大鴻有聲有色地描述夢境,華梅聽得如癡如醉。大鴻最後說:“我想小姑娘滿身的光華和身後的光帶,諧音一個‘華’字兒,戴的梅花暗示一個‘梅’字兒,連起來不就是‘華梅’你嗎?”
華梅望着大鴻羞澀的笑道:“大鴻,你真會編聊齋。”她停一下話頭又意味深長地說:“不過,大鴻,我雖然沒有小姑娘的美麗和她的神奇力量,可太讓我感動了。既然夢早已經悄悄開始,我們就繼續做下去好嗎?”大鴻笑道:“夢境畢竟是夢境……但今天真要結伴而歸了。”“當然。我們邊走邊聊吧。”
大鴻華梅不知不覺走到黑龍坳口,落日把山坳染成一副誇張的風景畫。他倆在大石包前收住腳步,大鴻撐着石包說:“華梅,這一個多月裡,感觸不少吧?”“簡直是感慨萬千。”“對升高中的事兒?”“唉,曾經暗暗描繪過一幅藍圖,可現在……”“現在更要濃墨重彩呀。”“你不是在笑話我吧?”“你看象嗎?”“那你憑什麼這樣說?”“方方面面的耳聞目睹。”“你說的我信。那你又想過啥?”“除升學外,還想過當發明家或將軍元帥什麼的。最想跟幺姑爺去做小生意。
”“爲什麼?”“肚子一直沒踏實過。告訴你吧,畢業前夕,我同張軍亮他們去跑新疆,結果撲了空。不然……”“天啦,你暗裡真不安分。”“哈哈哈,我的‘淘氣包’美名就那麼好得?”
大鴻走進大院壩,看見自家房頂上升起炊煙:“準是幺姑爺來了。”他心頭的興奮和希望就象那炊煙一樣升起。
“呀,真是幺姑爺來啦。”
大鴻驚喜中跑進堂屋同幺姑爺打過招呼問:“幺姑爺,你怎麼好久不去趕場了?”“前段時間到處都在打擊投機倒把,下決心不做了,可家裡的生活過得實在太艱難……大鴻,明天陪我去趕方加場,體會一下是讀書好呢,還是象我這樣擔驚受怕熬更守夜好?”“行。謝謝幺姑父。”
方加場離大鴻家一百來里路,上半夜就得動身。因此,晚飯後大鴻同幺姑爺早早睡覺去了。幺姑爺倒下牀一會兒就呼嚕呼嚕打起鼾聲,而大鴻卻越睡越新鮮。一會想到下午同華梅一起談論的情景,一會又晃到想象中的方加場。不知什麼時候進入了夢鄉:湛藍天空中蹣跚着幾朵悠悠白雲,房前大片竹林裡響起鳥兒清脆的歌聲。大鴻在竹林間的小徑上徘徊,前面閃現出一個五彩光環徐徐滾來,滾着滾着,華梅從光環裡走出,她穿一身潔淨透明的衣服,胸前還是戴着那朵梅花。
“華梅。”
“大鴻。”
他倆緊緊擁抱。頃刻間,天地一陣旋轉,將他倆置於小小空間裡,澎湃的血流彷彿在同一根血管中奔流回還……
大鴻極度興奮着醒來,軀體還在不自禁的巨烈抽動,褲襠裡兜着粘稠糊狀物。他感到羞愧難忍,‘嚯’的從牀上坐起,“啪啪啪”地扇自己幾耳光,悄聲罵道:“大鴻,你原來竟然也是一個臭男人,壞透頂的臭男人!”
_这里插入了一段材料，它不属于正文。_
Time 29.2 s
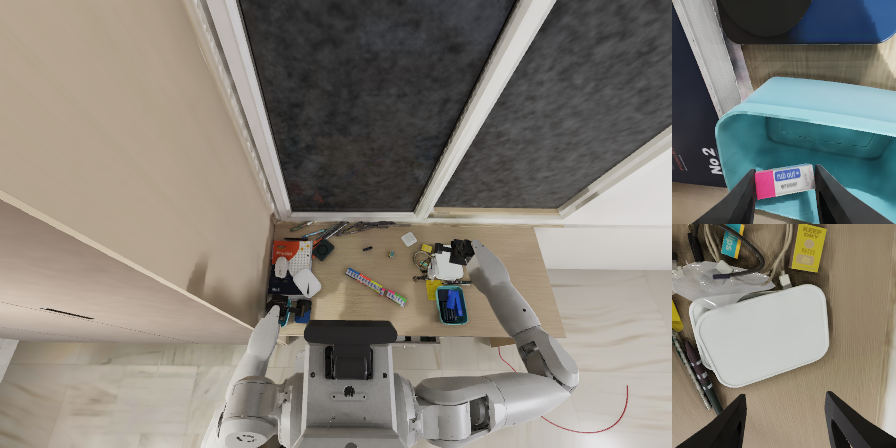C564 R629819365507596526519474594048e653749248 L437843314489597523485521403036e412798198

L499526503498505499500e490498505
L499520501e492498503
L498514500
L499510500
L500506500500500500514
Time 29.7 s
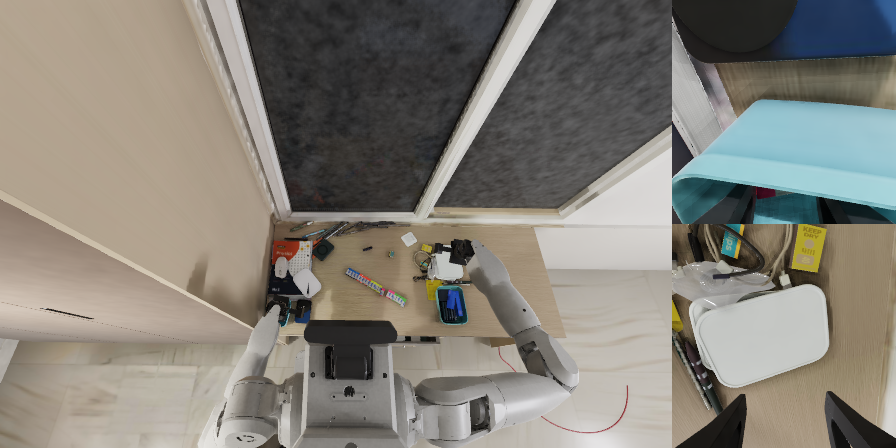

幺姑爺迷迷糊糊醒來沒聽清大鴻說些什麼,怨道:“大鴻,你娃兒搞啥鬼名堂,還沒有睡着?”“做惡夢嚇醒了。”“做惡夢扇自己的耳光幹嗎?”“聽奶奶說過,做了惡夢馬上打自己的耳光,那惡夢就破了。”“哈哈哈,大鴻哇,你一個小夥子,怎麼還象三歲娃兒淘氣?那是大人哄着小娃兒玩的。”
幺姑爺用手電照着看看懷錶說:“啊,十二點過囉,快起牀吧。”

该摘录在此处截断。